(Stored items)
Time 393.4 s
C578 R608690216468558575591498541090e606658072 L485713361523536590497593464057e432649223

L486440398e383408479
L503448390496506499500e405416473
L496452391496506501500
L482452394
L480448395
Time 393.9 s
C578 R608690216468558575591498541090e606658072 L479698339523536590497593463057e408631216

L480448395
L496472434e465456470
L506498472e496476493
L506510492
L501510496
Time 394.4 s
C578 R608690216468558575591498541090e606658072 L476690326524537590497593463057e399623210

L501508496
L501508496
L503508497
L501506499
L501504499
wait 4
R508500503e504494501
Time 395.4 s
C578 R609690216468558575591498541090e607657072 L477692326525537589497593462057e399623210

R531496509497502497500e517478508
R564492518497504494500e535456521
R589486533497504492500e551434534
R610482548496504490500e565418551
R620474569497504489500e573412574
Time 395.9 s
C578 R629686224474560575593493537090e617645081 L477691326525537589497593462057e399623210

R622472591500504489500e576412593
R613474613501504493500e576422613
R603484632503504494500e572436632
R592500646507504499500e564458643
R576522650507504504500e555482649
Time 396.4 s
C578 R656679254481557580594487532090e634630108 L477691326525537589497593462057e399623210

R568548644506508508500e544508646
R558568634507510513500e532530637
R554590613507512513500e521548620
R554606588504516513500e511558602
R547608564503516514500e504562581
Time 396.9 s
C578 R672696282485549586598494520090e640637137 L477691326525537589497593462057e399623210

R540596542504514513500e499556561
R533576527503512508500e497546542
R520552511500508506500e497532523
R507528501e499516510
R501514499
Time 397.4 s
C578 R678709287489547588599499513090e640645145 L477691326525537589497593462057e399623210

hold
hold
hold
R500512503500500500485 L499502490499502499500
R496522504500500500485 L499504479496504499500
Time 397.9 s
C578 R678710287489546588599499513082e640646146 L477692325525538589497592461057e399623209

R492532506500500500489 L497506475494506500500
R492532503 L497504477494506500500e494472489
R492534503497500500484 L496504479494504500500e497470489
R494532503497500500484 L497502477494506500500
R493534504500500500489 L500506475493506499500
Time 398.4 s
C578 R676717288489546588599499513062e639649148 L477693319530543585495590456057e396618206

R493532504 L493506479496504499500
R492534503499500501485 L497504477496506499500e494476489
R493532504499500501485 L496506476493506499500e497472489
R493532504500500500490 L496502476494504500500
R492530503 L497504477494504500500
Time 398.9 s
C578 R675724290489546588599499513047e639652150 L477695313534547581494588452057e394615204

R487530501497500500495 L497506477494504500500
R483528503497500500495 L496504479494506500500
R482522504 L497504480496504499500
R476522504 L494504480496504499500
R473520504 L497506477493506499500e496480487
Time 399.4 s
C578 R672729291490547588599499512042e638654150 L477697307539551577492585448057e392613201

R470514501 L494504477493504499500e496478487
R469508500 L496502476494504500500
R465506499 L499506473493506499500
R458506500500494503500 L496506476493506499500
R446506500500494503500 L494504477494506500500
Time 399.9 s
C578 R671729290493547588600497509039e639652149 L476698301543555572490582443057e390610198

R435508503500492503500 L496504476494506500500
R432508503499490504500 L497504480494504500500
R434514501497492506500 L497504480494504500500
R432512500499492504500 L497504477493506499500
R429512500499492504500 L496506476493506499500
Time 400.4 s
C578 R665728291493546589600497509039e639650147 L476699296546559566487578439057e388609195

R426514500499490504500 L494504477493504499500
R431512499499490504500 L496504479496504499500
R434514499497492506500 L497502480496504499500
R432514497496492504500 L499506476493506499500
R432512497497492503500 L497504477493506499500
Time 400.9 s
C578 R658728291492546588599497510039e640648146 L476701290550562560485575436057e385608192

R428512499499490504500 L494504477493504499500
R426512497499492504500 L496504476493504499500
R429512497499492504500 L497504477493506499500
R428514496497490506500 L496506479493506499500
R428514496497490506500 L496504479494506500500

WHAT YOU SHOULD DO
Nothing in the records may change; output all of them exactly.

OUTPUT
Time 393.4 s
C578 R608690216468558575591498541090e606658072 L485713361523536590497593464057e432649223

L486440398e383408479
L503448390496506499500e405416473
L496452391496506501500
L482452394
L480448395
Time 393.9 s
C578 R608690216468558575591498541090e606658072 L479698339523536590497593463057e408631216

L480448395
L496472434e465456470
L506498472e496476493
L506510492
L501510496
Time 394.4 s
C578 R608690216468558575591498541090e606658072 L476690326524537590497593463057e399623210

L501508496
L501508496
L503508497
L501506499
L501504499
wait 4
R508500503e504494501
Time 395.4 s
C578 R609690216468558575591498541090e607657072 L477692326525537589497593462057e399623210

R531496509497502497500e517478508
R564492518497504494500e535456521
R589486533497504492500e551434534
R610482548496504490500e565418551
R620474569497504489500e573412574
Time 395.9 s
C578 R629686224474560575593493537090e617645081 L477691326525537589497593462057e399623210

R622472591500504489500e576412593
R613474613501504493500e576422613
R603484632503504494500e572436632
R592500646507504499500e564458643
R576522650507504504500e555482649
Time 396.4 s
C578 R656679254481557580594487532090e634630108 L477691326525537589497593462057e399623210

R568548644506508508500e544508646
R558568634507510513500e532530637
R554590613507512513500e521548620
R554606588504516513500e511558602
R547608564503516514500e504562581
Time 396.9 s
C578 R672696282485549586598494520090e640637137 L477691326525537589497593462057e399623210

R540596542504514513500e499556561
R533576527503512508500e497546542
R520552511500508506500e497532523
R507528501e499516510
R501514499
Time 397.4 s
C578 R678709287489547588599499513090e640645145 L477691326525537589497593462057e399623210

hold
hold
hold
R500512503500500500485 L499502490499502499500
R496522504500500500485 L499504479496504499500
Time 397.9 s
C578 R678710287489546588599499513082e640646146 L477692325525538589497592461057e399623209

R492532506500500500489 L497506475494506500500
R492532503 L497504477494506500500e494472489
R492534503497500500484 L496504479494504500500e497470489
R494532503497500500484 L497502477494506500500
R493534504500500500489 L500506475493506499500
Time 398.4 s
C578 R676717288489546588599499513062e639649148 L477693319530543585495590456057e396618206

R493532504 L493506479496504499500
R492534503499500501485 L497504477496506499500e494476489
R493532504499500501485 L496506476493506499500e497472489
R493532504500500500490 L496502476494504500500
R492530503 L497504477494504500500
Time 398.9 s
C578 R675724290489546588599499513047e639652150 L477695313534547581494588452057e394615204

R487530501497500500495 L497506477494504500500
R483528503497500500495 L496504479494506500500
R482522504 L497504480496504499500
R476522504 L494504480496504499500
R473520504 L497506477493506499500e496480487
Time 399.4 s
C578 R672729291490547588599499512042e638654150 L477697307539551577492585448057e392613201

R470514501 L494504477493504499500e496478487
R469508500 L496502476494504500500
R465506499 L499506473493506499500
R458506500500494503500 L496506476493506499500
R446506500500494503500 L494504477494506500500
Time 399.9 s
C578 R671729290493547588600497509039e639652149 L476698301543555572490582443057e390610198

R435508503500492503500 L496504476494506500500
R432508503499490504500 L497504480494504500500
R434514501497492506500 L497504480494504500500
R432512500499492504500 L497504477493506499500
R429512500499492504500 L496506476493506499500
Time 400.4 s
C578 R665728291493546589600497509039e639650147 L476699296546559566487578439057e388609195

R426514500499490504500 L494504477493504499500
R431512499499490504500 L496504479496504499500
R434514499497492506500 L497502480496504499500
R432514497496492504500 L499506476493506499500
R432512497497492503500 L497504477493506499500
Time 400.9 s
C578 R658728291492546588599497510039e640648146 L476701290550562560485575436057e385608192

R428512499499490504500 L494504477493504499500
R426512497499492504500 L496504476493504499500
R429512497499492504500 L497504477493506499500
R428514496497490506500 L496506479493506499500
R428514496497490506500 L496504479494506500500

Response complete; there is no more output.